7.2 Construct Validity

The construct validity of a study is concerned with the degree to which the utilized scales, metrics, and instruments actually measure the properties they are supposed to measure (Malhotra 2016; Kitchenham et al. 2015). A potential threat to this study’s construct validity is the measurement of difficulty of the identified TD-related categories, given that we solely derived the results from heuristics. Though this study only utilized heuristics that have been commonly employed before in related studies (Haque et al. 2020; Abdellatif et al. 2020; Ahmed and Bagherzadeh 2018; Zou et al. 2017; Rosen and Shihab 2016; Yang et al. 2016), the authors acknowledge that these heuristics are merely estimates and suffer from limitations, as they can be confounded by many other factors, such as the availability of users, the ability to locate questions, and whether users care about the given category. Therefore, one should only interpret the study’s findings based on the context of the utilized heuristics bearing in mind their various limitations.

Another potential threat to this study’s construct validity is the use of statistical measures and tests. The study utilized common statistical measures, such as percentages and median, to convey its findings, the Cohen’s Kappa coefficient to measure inter-rater agreement, and the Kendall correlation test to assess the association between each difficulty heuristic and number of views and answers a question had received. These statistical measures and tests are often utilized to measure what is intended to be measured, and the usages of most of these tests and measures is recommended by the empirical standards for software engineering research (Ralph et al. 2020; Gisev et al. 2013).

7.3 Reliability

A study’s reliability is concerned with the reproducibility of the study and its findings. In other words, future researchers should be able to reach the same findings and conclusions if they followed the same steps of the study (Runeson et al. 2012). A potential threat to this study’s reliability is the reliance on human judgment in determining the relationship of a question to TD in general and its association with the identified TD-related categories, which may introduce biases to the study. To mitigate any potential introduced biases, we conducted a review process in accordance with the empirical standards for software engineering research and the recommended steps for thematic synthesis in software engineering (Ralph et al. 2020; Cruzes and Dyba 2011). It is also important to note that any biases resulting from human judgment when categorizing TD-related questions into TD-related categories could not be avoided by using an automated technique, such as Latent Dirichlet Allocation (LDA), due to the small number of TD-related questions, as it can harm the quality of obtained results (Fukunaga 2013). Moreover, even the LDA requires human judgment to assign a topic name for the identified topics. The LDA will only aggregate questions into word clusters based on their similarity without providing a name, a human-understandable meaning. For each cluster of topics, one needs to read through the different clusters and manually assign a name, which presents an opportunity for the introduction of human bias or error (Silva et al. 2021; Rosen and Shihab 2016).

8 Related Work

This section includes studies that analyzed Stack Exchange Q&A websites to better understand what is being asked about a given topic. Specifically, the included summaries of studies detailed ones that utilized SO data to further explore TD. A few additional studies that utilized Stack Exchange Q&A websites to investigate a topic other than TD were also listed below, as they aided in serving as the foundation for the design of this study.

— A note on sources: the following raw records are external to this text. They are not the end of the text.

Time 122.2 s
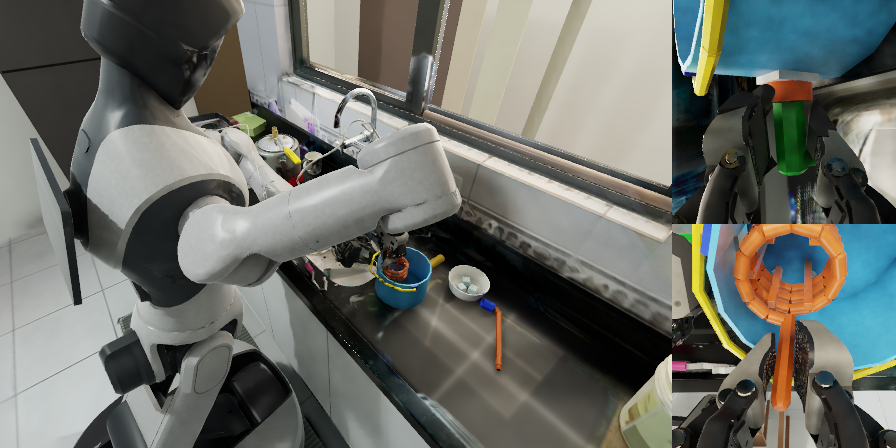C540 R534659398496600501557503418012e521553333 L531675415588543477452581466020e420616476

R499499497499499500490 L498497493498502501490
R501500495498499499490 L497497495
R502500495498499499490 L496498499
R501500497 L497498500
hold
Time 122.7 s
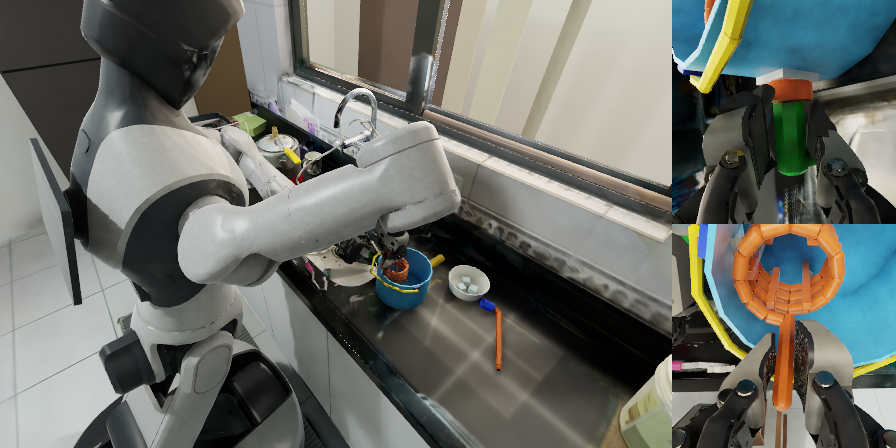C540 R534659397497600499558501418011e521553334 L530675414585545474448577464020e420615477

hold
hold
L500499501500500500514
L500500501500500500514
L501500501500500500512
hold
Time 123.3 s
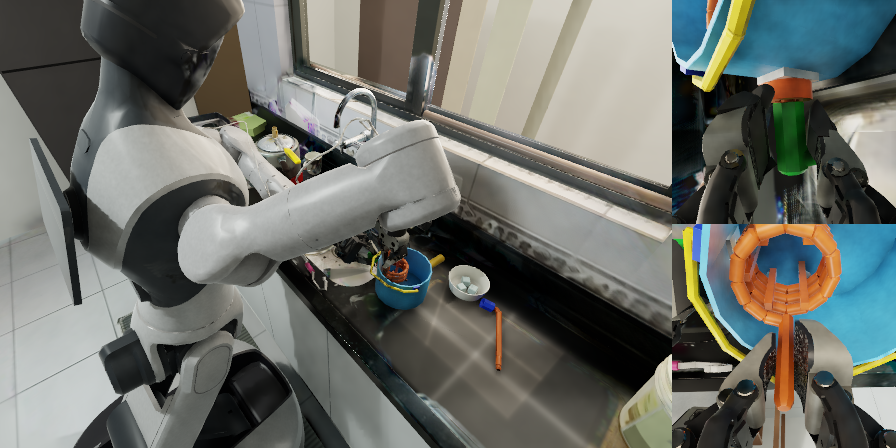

Gama et al. (2019) investigated how TD is discussed in SO. The authors identified and analyzed 195 TD-related questions. The results revealed that code TD, infrastructure TD, and architecture TD are the most discussed types of TD. Moreover, TD identification and repayment were the most discussed TD-related activities, as opposed to this study’s results of the most discussed TD-related topics being TD tools, TD repayment, and TD prevention. In regards to TD strategies and tools, the study found that TD management is the most discussed strategy, and SonarQube is the most discussed tool. It is important to note that this summary is solely based on the English abstract provided by the authors, as the study was published in a language other than English. Additionally, one should also note that this study was included due to its significance, as it is the first study that investigates how TD is discussed on Q&A websites, and the fact that it reveals several important findings.

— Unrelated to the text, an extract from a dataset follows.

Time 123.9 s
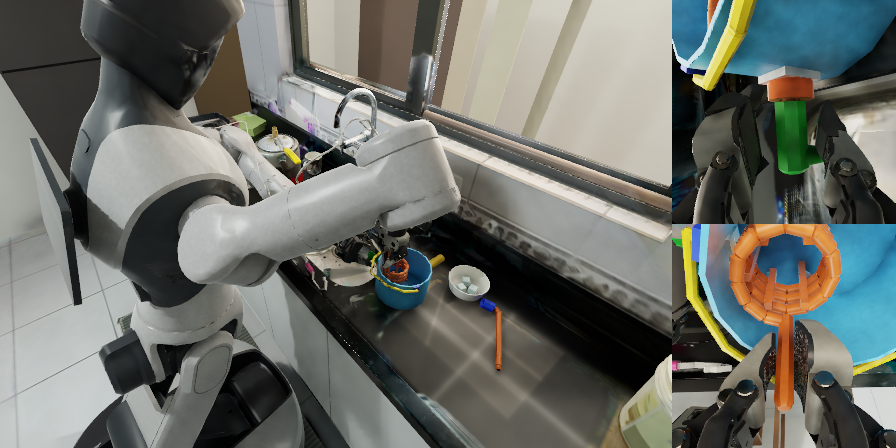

Gama et al. (2020) conducted a study on SO’s website data to understand how TD is identified by developers. The study utilized the SO Torrent dataset (Baltes et al. 2018) to collect 140 TD-related questions that were manually analyzed. The study found that 71% of the questions included a discussion regarding TD identification. In stark contrast, this study found that TD identification is only discussed in 6 questions on SO. Additionally, the study by Gama et al. (2020) found that code TD was the most frequently discussed topic, followed by infrastructure, architecture, test, defect, and usability TD. The authors identified high-level and low-level indicators for TD items. They also identified the relationship between each indicator and each TD type, based on the frequency of simultaneously occurring in a question, and developed a conceptual framework for identifying TD that was derived from their findings.

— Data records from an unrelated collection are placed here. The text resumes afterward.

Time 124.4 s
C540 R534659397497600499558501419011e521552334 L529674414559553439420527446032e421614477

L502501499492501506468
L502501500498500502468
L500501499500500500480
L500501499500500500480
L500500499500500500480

Avgeriou et al. (2021) provided an overview of the current landscape of TD measurement tools through the means of a set of objective criteria related to the offered features and their respective popularity. The authors conducted a literature and web search to identify, select, and study nine TD tools, where SO was one of the online media sources included by the authors. Similar to this study’s findings, Avgeriou et al. (2021) found that SonarQube was the most referenced TD tool on SO. Moreover, the authors came to a similar conclusion that even though SO has a tag dedicated to TD, questions related to TD primarily inquire about various capabilities of the SonarQube tool.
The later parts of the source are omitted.